Research Article: Release from Cross-Orientation Suppression Facilitates 3D Shape Perception

Date Published: December 16, 2009

Publisher: Public Library of Science

Author(s): Andrea Li, Qasim Zaidi, David Whitney.

Abstract: Cross-orientation suppression (COS) in striate cortex has been implicated in the efficient encoding of visual stimuli. We show that release from COS facilitates the decoding of 3-D shape. In planar surfaces overlaid with textures, slanting the surface can increase the visibility of the component parallel to the slant. Since this component provides the orientation flows that signify 3-D shape, the enhancement of visibility facilitates 3-D slant perception. Contrast thresholds reveal that this enhancement results from a decrease in COS when 3-D slant creates a frequency mismatch between texture components. We show that coupling compressive nonlinearities in LGN neurons with expansive nonlinearities in cortical neurons can model the frequency-specific component of suppression.

Partial Text: In the perspective image of a slanted textured surface, oriented components of the texture that are aligned with the 3-D slant converge to form orientation flows ([1], [2], [3]), while components orthogonal to the slant increase in frequency (Figure 1a). On casual observation, the horizontal component appears perceptually more salient than other components when a surface is slanted (Figure 1a, top left and right) than it does when the surface is parallel to the frontal plane (Figure 1a, top center). The increase in saliency is more pronounced in complex texture patterns, e.g. the octotropic plaid, which consists of eight gratings of the same frequency, equally spaced in orientation (Figure 1a bottom). Since these converging orientation flows play a critical role in conveying the perceived 3-D slant and shape of the surface ([3], [4], [5], [6]), an increase in their saliency should enhance the 3-D perceived slant. The goal of this work is to examine the neural mechanisms that enhance the visibility of orientation flows.

All research followed the tenets of the World Medical Association Declaration of Helsinki and informed consent was obtained from the subjects after explanation of the nature and possible consequences of the study. The research was approved by the Queens College Institutional Review Board.

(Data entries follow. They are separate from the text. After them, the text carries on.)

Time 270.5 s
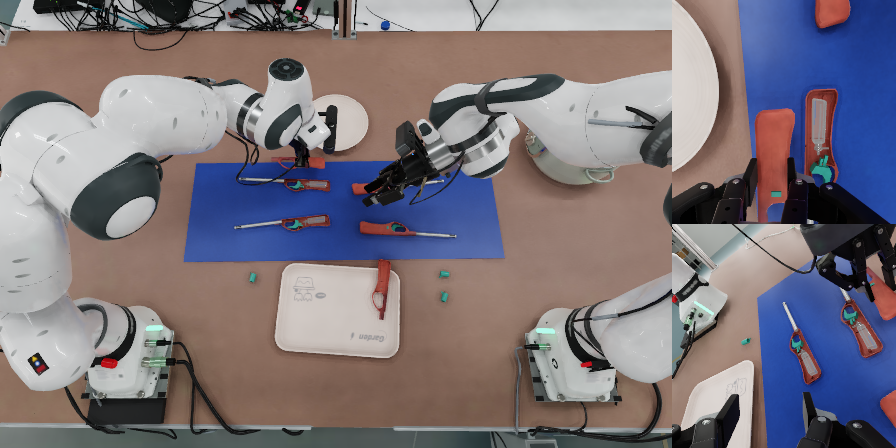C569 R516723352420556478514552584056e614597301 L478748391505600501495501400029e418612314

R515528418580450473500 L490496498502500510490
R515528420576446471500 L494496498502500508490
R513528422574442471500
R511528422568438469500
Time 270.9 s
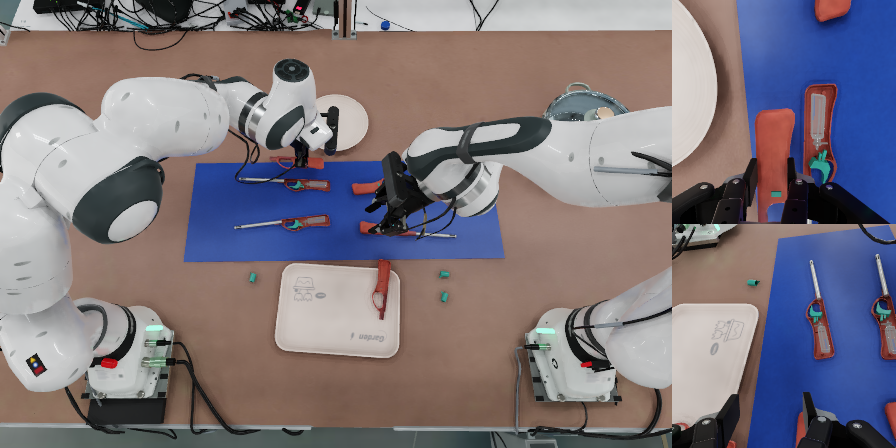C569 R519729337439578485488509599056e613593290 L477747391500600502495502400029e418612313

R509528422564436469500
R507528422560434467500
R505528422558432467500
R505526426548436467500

The suggested roles of COS in visual encoding have included orientation tuning ([29], [10], [30]), contrast gain control ([31], [32], [11], [33], [34]), and redundancy reduction in the coding of natural images ([35], [36], [37]). Here we postulate a potential role for COS in the decoding of 3-D slant. We have shown that when textured surfaces are slanted, the release of COS makes the critical orientation flows more visible, which correlates with better perception of 3-D slant. We have shown that COS is frequency specific, and that this specificity can arise in simple feed-forward models of COS. To our knowledge, feed-forward explanations of frequency selectivity of COS have not been suggested previously. The LGN models of COS were formulated on the basis of cat physiology, where almost all cell response functions are compressive as a function of contrast. In primate LGN, M-cells are compressive, but P-cells are fairly linear. Our model thus provides the M-cell component of COS. Since V1 cells get input from P and M-cells, some component of COS involves cortical interactions ([24]).